Misfortune reared itself just after the engagement when he was drafted on 1 July 1936 into the armed services in Lleida just before the Spanish Civil War which put the planned wedding on hold for the unforeseeable future. But on the night of 20–21 July 1936 he was imprisoned after the commander of the fort he was in awoke him and accused him of being a fascist. He was beaten with a riding crop and locked up in a former chapel with some 20 other prisoners. But he was in good spirits and was encouraging all others not to lose hope or faith. At night he would talk on the meaning of the Christian faith and its importance in everyday life.

In his imprisonment he requested testimonies in his favor from former coworkers but those men were fearful and refused to send testimonies. He was hurt from this but forgave them and hoped for their courage would be renewed. His cousin also suggested that he sign a document hiding his religious beliefs and his renouncement of his place in Christian movements. He refused this as well despite his cousin attempting several more times to persuade him.

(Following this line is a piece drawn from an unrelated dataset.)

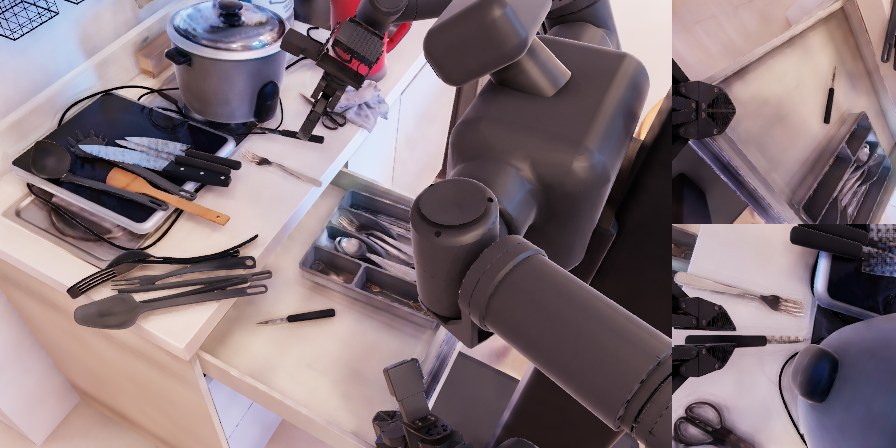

On 12 September 1936 he was relocated to the provincial prison and he went from cell to cell to encourage recreation among other prisoners as well as the recitation of rosaries; on 23 September he was subjected to severe interrogation and on the morning of 29 September made a confession to a priest while later waving farewell to his fellow inmates. He did this for he was taken to the town hall to a so-called 'people's court' where the prosecutor asked for the death sentence. He was given the chance to defend himself but said he was proud to be a Christian and he would be glad to die for Jesus Christ. The conclusion of the trial saw the verdict given to him – the death sentence – and all those convicted prisoners were led to an underground passage to a dungeon. He entered it and encouraged the others: "Come on lads ... each of us must prepare ourselves and recommend his soul to God". He addressed a letter first to his sisters and aunt and then to his fiancée to bid them farewell; he also sent a letter to Father Galán.

On 29 September 1936 he was taken to a truck in the evening alongside six other prisoners and he began to sing but the militiamen with the prisoners slapped him to quiet him down to which Castelló said that he forgave him. He was led to the execution spot along a darkened path and he said he forgave those who were to kill him. His hands were clasped and his head was raised upwards as the order was given to which he shouted: "Long live Christ the King!" He died at 11:30pm. His heart continued to beat for mere moments after the shooting and his head leaned to the right as he crumpled to the ground. His fiancée – as per his request in his last letter to her – married and bore children and later died on 17 June 1976.

==Beatification==
The beatification process opened in Lleida in an informative process tasked with the collection of documentation in relation to his life and this process spanned from 2 February 1959 until its closure just over a decade later on 16 May 1971; the formal introduction to the cause came under Pope John Paul II on 22 July 1986 and he became titled as a Servant of God. The Congregation for the Causes of Saints later validated the informative phase in Rome on 18 November 1991 and received the Positio dossier from the postulation in 1992 for assessment. Theological advisors approved the cause on 10 November 2000 as did the cardinal and bishop members of the Congregation for the Causes of Saints on 12 December 2000. The current postulator for this cause is Silvia Mónica Correale.